Security researchers have uncovered multiple vulnerabilities impacting UWB (ultra-wideband) RTLS (real-time locating systems), enabling threat actors to conduct man-in-the-middle attacks and manipulate tag geo-location data.
RTLS technology is widely used in industrial environments, mass transit, healthcare, and smart city applications. Its primary role is to assist in safety by defining geofencing zones using tracking tags, signal reception anchors, and a central processing system.
Tampering with the limits of hazard zones or the position of people in these environments can have dire consequences for their health and safety.
Researchers at Nozomi Networks revealed the previously undocumented security flaws during Black Hat 2022, while the full technical details were published in a white paper yesterday.
Non-encrypted communications
Nozomi analysts focused on the Sewio Indoor Tracking RTLS UWB Wi-Fi kit and Avalue Renity Artemis Enterprise kit, two widely used RTLS solutions that support the safety functionalities described above.
The tracking tags communicate with the anchor via UWB signals, while the anchors use Ethernet or Wi-Fi to transmit or receive data from the central computer.
If Wi-Fi is selected, both devices use a custom binary network protocol for communications. However, since there’s no encryption in the data, Wireshark captures of the network packets make reverse engineering possible.

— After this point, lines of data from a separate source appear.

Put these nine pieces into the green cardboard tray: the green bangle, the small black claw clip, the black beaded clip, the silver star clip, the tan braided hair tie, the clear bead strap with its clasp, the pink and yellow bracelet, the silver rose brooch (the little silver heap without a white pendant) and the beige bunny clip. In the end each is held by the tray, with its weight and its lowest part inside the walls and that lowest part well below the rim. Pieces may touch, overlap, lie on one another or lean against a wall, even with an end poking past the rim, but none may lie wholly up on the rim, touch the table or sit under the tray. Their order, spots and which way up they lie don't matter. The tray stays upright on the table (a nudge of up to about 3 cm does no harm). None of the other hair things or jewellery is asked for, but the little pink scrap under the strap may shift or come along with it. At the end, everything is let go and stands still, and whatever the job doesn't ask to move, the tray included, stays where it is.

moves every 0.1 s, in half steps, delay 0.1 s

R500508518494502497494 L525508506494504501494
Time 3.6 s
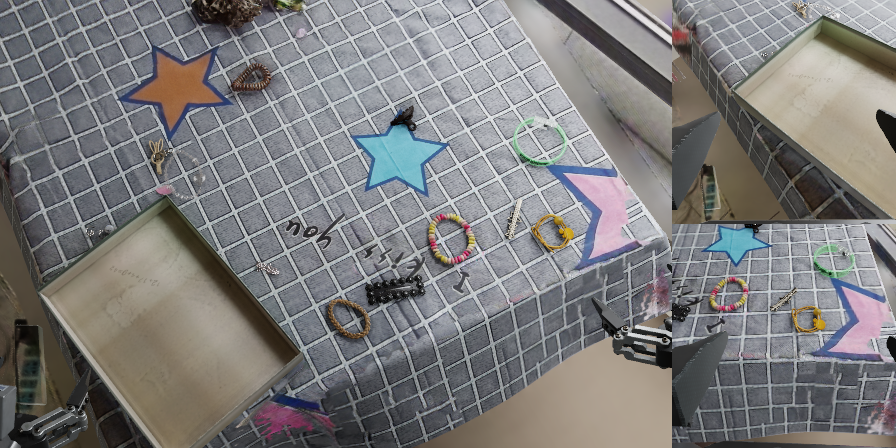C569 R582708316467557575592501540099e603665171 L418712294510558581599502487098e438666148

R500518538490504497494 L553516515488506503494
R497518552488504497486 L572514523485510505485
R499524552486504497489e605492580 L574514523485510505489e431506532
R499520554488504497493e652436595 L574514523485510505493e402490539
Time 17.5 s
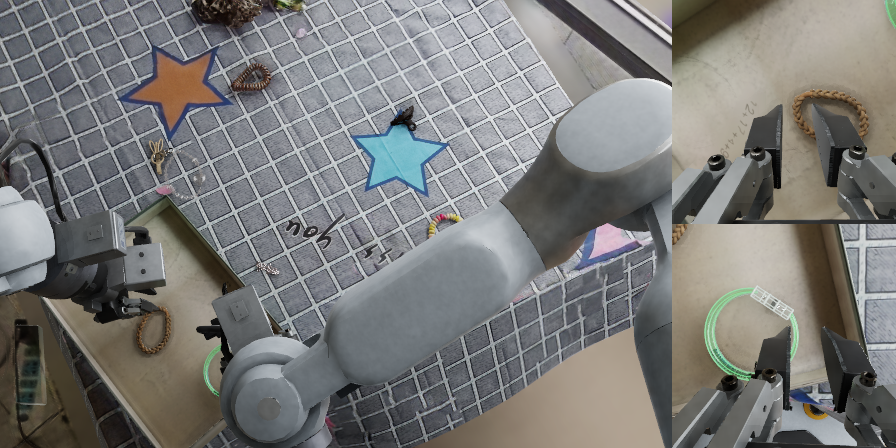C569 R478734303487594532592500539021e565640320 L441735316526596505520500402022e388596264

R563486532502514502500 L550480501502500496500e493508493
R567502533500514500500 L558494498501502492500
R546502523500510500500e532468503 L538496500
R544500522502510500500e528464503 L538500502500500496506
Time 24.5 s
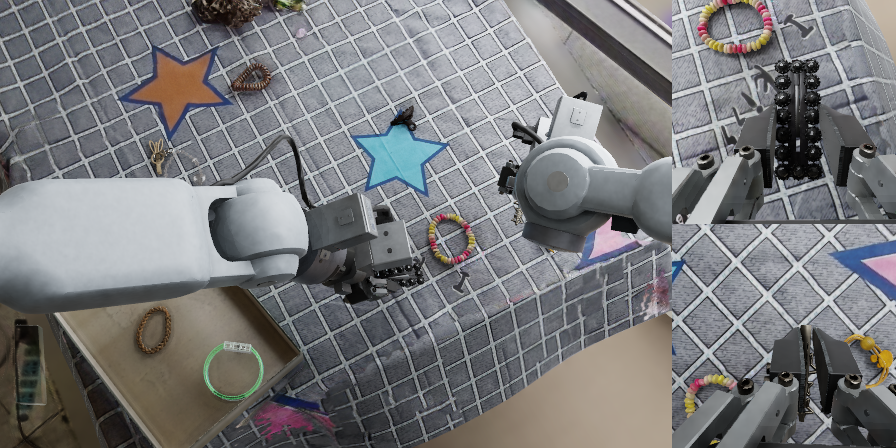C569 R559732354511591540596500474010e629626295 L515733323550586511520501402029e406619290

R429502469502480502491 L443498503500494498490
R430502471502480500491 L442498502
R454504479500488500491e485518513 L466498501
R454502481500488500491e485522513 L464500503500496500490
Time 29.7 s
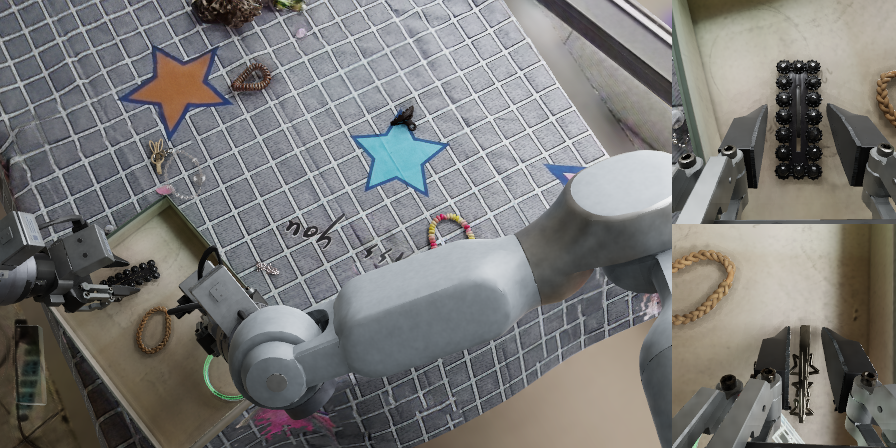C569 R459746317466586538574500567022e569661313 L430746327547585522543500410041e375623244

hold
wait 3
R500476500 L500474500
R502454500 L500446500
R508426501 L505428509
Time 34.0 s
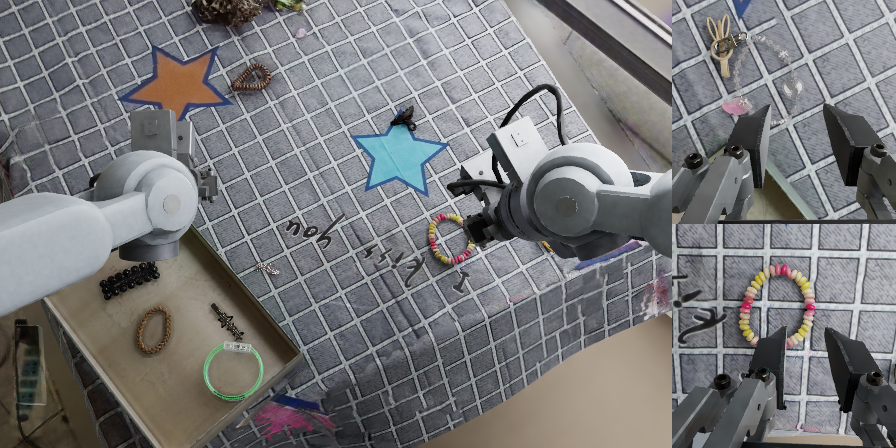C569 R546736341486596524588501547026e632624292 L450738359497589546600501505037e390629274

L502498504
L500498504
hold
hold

The prerequisite for capturing those packets is to break into the Wi-Fi network, which is WPA2-PSK-protected. However, both vendors use a weak default password that may not be re-configured during installation, so many deployments are easy to breach.
If a remote attacker manages to compute the position of the anchors to derive the relative position of the tracking tags, they would be able to send arbitrary values to the central computer by forging sync and positioning packets.
Nozomi says the key information of anchor positioning can be derived through the transmitted power levels and timestamps, which indicate tag distances from the anchor points. However, physical access to the target area would simplify this process.
Apart from data manipulation, an attacker may eavesdrop to track assets and people positions, either for stalking and reconnaissance or for locating a valuable item.
Movement patterns can be recorded and replayed during attacks to imitate realistic tag movement, like a guard on patrol, for example.
Tampering with geofencing
An attacker with access to the RTLS system can alter the position of a tag as needed to allow entrance to a restricted area or to raise false alarms and disrupt production line operations.
Additionally, personnel could be put at physical harm risk by making them appear outside the proximity of machine safety zones, which would continue operating as if nobody was around.
If the threat actor aims to steal a valuable item tracked by a tag, they could manipulate its position to make it appear stable inside a protected zone while physically removing it from the monitored area without raising any alarms.
Nozomi suggests that admins of RTLS systems should use firewalls to restrict access, add intrusion detection systems in the network, and use SSH tunneling with packet synchronization counter-values for data encryption.